CLÉMENT COGITORE

THE EVIL EYE

EN QUELQUES MOTS ...

Clément Cogitore élabore une œuvre singulière, empreinte d'une extrême sensibilité, qui utilise les différents langages offerts par l’image en mouvement pour développer une pensée très ouverte sur de multiples sujets mais toujours tenue par quelques grandes questions qu'il explore au fil de ses créations. Privilégiant le médium du film, son œuvre s'enracine autant dans le cinéma que dans les dispositifs propres à l’art contemporain, révélatrice d'un art autant concerné par le statut de l'image que par les structures narratives.

Bien qu'habité par une grande hétérogénéité de sujets, l’univers de Clément Cogitore est pourtant traversé par la récurrence de thèmes dont l’exploration sert de fondation à sa pensée : perception d’une réalité parcourue d’irrationnel, rémanence de schémas archaïques, primitivisme, phénomènes communautaires, survivance du sacré, percolation du magique dans un monde en perte de transcendance, figures empruntées aux grands récits apocalyptiques... Les formes anciennes se réactualisent dans nos modes actuels de perception des images où la technologie et le réseau ont supplanté la magie mais où la croyance demeure sans doute la quête inconsciente.

Des scènes entièrement réalisées à partir d'images pré-existantes

Avec l'installation The Evil Eye conçue pour le Prix Marcel Duchamp, Cogitore aborde une relation aux images et aux grands récits fondée sur l'emploi de vidéos issues des banques d'images (Getty, Shutterstock...), grandes pourvoyeuses de formes destinées aux fins publicitaires et télévisuelles les plus diverses. Entièrement réalisées à partir d'images pré-existantes et tournées sur fond vert, les scènes anonymes de The Evil Eye opèrent une sommation de postures stéréotypées, de gestuelles génériques adaptables à l'envi sur des décors ajoutés en postproduction. En bas de l'écran, les numéros de référencement des images apparaissent tels des codes-barres.
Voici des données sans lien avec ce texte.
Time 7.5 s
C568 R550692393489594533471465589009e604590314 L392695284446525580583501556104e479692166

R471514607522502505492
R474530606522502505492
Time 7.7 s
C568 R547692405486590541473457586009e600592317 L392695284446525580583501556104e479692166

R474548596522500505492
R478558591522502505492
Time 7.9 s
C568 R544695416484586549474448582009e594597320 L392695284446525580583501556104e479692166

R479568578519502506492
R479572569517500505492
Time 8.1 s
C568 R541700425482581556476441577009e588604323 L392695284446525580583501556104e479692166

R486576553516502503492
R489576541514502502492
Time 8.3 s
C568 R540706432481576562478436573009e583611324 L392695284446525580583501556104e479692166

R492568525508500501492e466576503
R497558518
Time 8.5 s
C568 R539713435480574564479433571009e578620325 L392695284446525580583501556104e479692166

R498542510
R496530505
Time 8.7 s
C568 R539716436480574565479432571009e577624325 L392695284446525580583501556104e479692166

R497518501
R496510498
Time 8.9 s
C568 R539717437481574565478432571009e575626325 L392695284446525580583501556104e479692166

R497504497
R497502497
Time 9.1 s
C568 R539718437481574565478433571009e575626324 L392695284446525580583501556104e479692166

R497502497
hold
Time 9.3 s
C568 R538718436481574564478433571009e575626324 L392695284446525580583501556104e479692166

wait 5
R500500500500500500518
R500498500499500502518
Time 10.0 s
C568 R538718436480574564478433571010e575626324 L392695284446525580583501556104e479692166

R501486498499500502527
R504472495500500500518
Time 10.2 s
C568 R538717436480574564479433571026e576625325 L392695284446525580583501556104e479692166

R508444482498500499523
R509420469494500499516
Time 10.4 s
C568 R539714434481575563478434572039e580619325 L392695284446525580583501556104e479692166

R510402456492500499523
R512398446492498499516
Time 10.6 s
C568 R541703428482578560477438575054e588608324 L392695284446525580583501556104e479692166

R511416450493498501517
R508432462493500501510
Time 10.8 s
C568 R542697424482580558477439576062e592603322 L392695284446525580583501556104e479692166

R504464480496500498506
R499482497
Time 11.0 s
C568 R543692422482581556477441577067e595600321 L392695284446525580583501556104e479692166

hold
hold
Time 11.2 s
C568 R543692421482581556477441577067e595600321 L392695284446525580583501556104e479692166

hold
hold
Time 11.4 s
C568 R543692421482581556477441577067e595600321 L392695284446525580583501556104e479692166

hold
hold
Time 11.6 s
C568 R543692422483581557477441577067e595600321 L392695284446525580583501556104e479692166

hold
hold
En procédant à la sommation de ces images sans qualité, surexposées par la puissante luminescence d'un écran Led monumental, Clément Cogitore révèle la vision dystopique d'un bonheur saturé de sourires, de mouvements de chevelures au ralenti, de beautés artificielles dévitalisées, véritables injonctions hypnotiques destinées à susciter les instincts d’achat les plus inconscients.
Sur les images, une voix de femme adresse à l'être aimé une supplique incantatoire : elle est la voix clamant dans le désert d'un matérialisme totalitaire, voix suppliante, vindicative, prédictive.

Une dramaturgie ambivalente s'installe ainsi peu à peu, où l'indifférenciation identitaire entre en tension avec un registre allégorique. L'installation prend la tournure d'une boîte optique, le fourmillement du grand écran Led happant le regard dans un espace paradoxalement intime, où l'autorité du dispositif médiatique et celle du spectateur entrent l'une et l'autre en dérive.

Clément Cogitore est né en 1983 à Colmar. Il vit et travaille à Paris.